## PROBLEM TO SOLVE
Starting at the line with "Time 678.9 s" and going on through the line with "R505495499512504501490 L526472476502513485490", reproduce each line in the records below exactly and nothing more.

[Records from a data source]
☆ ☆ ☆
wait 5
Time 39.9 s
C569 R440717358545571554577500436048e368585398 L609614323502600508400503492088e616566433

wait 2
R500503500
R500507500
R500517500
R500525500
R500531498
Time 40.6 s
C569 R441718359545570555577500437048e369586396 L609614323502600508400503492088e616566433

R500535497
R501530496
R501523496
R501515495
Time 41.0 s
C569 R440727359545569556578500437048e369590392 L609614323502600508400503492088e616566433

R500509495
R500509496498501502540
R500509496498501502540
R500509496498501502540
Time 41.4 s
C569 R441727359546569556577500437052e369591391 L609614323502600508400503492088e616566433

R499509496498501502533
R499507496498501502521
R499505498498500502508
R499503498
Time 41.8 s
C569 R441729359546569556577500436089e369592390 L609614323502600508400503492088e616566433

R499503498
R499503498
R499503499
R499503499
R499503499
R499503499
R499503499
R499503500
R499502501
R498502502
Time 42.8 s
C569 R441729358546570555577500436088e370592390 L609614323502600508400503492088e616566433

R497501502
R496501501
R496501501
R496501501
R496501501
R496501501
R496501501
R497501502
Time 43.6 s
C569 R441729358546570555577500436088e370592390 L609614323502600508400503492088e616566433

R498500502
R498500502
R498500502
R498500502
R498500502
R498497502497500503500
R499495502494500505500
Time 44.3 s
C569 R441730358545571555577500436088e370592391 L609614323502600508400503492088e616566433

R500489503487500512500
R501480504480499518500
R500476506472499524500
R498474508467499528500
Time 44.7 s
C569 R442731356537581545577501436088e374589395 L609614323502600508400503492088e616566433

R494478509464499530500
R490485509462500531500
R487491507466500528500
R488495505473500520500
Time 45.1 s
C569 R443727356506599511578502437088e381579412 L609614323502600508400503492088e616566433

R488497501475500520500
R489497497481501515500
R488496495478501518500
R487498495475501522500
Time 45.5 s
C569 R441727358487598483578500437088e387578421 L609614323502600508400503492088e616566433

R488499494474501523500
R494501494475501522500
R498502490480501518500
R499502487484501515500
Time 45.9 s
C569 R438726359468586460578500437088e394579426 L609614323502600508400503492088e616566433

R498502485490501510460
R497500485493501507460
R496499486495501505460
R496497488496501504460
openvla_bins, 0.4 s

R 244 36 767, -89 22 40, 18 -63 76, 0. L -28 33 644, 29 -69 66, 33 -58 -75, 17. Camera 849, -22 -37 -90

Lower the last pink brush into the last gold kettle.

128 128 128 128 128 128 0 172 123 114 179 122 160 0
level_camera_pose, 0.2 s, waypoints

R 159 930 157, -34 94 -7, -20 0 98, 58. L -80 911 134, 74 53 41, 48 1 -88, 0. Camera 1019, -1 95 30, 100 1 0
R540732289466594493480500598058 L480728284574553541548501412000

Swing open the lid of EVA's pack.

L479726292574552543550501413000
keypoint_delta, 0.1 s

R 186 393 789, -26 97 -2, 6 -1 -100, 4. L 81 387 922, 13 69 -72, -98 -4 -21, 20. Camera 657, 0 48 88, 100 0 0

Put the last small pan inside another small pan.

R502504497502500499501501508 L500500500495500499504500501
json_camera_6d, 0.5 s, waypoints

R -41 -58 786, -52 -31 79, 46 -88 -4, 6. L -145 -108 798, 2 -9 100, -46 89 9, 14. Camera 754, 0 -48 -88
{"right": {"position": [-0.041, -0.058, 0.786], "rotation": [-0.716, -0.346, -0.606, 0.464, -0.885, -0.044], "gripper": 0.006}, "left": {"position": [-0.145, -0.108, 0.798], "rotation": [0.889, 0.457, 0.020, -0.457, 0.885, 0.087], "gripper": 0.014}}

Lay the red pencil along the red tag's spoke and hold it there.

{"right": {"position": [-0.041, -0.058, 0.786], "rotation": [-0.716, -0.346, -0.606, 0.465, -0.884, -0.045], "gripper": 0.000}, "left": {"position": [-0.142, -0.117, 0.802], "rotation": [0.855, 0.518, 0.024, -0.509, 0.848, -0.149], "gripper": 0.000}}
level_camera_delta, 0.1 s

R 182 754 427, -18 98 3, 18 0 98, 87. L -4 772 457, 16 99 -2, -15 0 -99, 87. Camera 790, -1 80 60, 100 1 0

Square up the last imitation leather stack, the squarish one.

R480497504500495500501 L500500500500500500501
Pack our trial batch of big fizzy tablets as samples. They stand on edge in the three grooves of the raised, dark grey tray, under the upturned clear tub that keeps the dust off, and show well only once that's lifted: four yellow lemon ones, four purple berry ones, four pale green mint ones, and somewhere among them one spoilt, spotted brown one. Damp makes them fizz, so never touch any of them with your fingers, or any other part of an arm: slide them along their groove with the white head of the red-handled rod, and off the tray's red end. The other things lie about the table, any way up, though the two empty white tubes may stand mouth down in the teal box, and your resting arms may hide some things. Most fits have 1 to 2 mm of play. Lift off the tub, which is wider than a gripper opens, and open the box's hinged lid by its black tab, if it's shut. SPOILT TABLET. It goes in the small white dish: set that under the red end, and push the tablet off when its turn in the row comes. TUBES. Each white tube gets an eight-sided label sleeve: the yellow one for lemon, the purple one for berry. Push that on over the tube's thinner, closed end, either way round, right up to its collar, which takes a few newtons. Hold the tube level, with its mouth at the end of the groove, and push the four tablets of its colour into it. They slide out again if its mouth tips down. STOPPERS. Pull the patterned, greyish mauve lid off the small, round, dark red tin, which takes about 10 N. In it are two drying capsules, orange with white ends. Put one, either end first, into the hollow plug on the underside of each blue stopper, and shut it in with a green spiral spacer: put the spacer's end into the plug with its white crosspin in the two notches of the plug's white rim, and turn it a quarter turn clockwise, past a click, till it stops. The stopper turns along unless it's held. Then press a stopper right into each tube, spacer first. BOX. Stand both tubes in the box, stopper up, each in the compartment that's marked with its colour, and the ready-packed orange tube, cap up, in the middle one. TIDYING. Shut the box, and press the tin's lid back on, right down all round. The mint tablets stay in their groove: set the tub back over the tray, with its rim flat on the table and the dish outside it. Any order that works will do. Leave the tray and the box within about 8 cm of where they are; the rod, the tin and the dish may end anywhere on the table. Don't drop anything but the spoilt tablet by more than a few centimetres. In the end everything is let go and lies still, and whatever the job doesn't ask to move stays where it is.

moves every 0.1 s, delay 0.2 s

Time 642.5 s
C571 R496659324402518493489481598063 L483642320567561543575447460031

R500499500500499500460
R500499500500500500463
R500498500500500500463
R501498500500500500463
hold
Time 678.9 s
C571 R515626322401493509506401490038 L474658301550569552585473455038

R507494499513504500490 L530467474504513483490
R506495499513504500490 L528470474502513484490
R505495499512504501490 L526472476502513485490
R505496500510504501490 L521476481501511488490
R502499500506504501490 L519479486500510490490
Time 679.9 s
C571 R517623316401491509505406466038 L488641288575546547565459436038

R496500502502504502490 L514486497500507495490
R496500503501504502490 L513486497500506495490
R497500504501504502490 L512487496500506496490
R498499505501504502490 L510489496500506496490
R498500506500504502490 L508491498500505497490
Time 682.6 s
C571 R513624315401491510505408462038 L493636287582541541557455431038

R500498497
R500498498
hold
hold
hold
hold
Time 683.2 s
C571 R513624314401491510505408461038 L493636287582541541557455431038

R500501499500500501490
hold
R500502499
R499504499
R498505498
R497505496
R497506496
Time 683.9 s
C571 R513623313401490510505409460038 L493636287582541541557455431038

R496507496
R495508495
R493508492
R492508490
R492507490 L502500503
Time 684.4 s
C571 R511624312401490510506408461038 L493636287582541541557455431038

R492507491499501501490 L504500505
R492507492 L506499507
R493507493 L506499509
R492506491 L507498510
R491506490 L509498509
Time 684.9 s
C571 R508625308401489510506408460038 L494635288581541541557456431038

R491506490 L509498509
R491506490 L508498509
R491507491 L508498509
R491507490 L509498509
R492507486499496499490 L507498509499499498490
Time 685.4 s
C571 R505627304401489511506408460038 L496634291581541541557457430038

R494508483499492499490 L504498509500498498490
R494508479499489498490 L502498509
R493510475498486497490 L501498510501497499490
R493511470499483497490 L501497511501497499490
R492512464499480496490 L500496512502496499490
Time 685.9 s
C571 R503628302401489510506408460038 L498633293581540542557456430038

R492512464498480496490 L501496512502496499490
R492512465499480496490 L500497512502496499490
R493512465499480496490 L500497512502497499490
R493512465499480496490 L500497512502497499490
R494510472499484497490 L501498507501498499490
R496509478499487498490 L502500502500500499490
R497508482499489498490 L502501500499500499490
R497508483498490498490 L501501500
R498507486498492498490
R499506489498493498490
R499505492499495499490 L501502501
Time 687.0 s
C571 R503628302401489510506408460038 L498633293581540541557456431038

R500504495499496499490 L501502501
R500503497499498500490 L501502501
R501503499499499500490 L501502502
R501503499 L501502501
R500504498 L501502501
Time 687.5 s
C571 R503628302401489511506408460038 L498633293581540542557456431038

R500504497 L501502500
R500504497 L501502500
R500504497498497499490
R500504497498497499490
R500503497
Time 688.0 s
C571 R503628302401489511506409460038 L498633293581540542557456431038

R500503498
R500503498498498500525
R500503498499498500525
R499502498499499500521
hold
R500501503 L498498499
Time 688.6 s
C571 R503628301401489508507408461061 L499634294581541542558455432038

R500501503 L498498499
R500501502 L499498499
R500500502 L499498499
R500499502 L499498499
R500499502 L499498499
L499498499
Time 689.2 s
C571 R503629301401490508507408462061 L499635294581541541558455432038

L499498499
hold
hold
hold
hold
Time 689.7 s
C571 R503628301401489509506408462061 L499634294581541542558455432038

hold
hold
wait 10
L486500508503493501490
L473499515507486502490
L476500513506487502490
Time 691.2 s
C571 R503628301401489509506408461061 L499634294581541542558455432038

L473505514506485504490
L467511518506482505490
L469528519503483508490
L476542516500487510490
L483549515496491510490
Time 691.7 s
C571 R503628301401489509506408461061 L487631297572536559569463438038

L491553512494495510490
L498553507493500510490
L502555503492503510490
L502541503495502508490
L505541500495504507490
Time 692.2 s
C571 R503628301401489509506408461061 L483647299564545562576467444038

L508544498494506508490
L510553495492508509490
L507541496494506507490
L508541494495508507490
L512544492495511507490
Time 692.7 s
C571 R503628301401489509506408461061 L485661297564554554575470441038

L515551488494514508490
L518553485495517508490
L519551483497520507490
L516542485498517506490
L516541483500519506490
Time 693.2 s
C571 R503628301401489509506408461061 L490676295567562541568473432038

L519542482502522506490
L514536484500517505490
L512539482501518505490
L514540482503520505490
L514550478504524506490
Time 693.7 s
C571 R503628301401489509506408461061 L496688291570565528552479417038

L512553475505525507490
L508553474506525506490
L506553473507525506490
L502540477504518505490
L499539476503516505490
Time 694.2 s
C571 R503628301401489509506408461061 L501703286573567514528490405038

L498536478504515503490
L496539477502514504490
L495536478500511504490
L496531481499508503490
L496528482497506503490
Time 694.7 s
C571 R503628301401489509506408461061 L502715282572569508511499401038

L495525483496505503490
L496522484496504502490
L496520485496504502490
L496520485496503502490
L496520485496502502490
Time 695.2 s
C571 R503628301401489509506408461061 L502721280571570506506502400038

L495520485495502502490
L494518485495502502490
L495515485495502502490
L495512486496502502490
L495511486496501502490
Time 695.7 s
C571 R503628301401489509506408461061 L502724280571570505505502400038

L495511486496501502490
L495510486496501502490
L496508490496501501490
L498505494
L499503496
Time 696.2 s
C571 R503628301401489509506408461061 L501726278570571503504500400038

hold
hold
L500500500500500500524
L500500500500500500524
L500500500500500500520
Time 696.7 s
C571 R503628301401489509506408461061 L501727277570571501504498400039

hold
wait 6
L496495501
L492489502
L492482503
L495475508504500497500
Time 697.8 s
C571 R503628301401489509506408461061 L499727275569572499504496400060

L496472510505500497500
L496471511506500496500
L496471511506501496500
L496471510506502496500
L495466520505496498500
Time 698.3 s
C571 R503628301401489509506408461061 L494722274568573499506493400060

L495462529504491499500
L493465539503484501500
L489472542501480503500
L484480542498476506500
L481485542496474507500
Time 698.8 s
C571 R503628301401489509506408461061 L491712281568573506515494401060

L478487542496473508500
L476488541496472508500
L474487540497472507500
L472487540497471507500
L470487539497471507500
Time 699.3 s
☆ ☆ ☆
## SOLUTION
Time 678.9 s
C571 R515626322401493509506401490038 L474658301550569552585473455038

R507494499513504500490 L530467474504513483490
R506495499513504500490 L528470474502513484490
R505495499512504501490 L526472476502513485490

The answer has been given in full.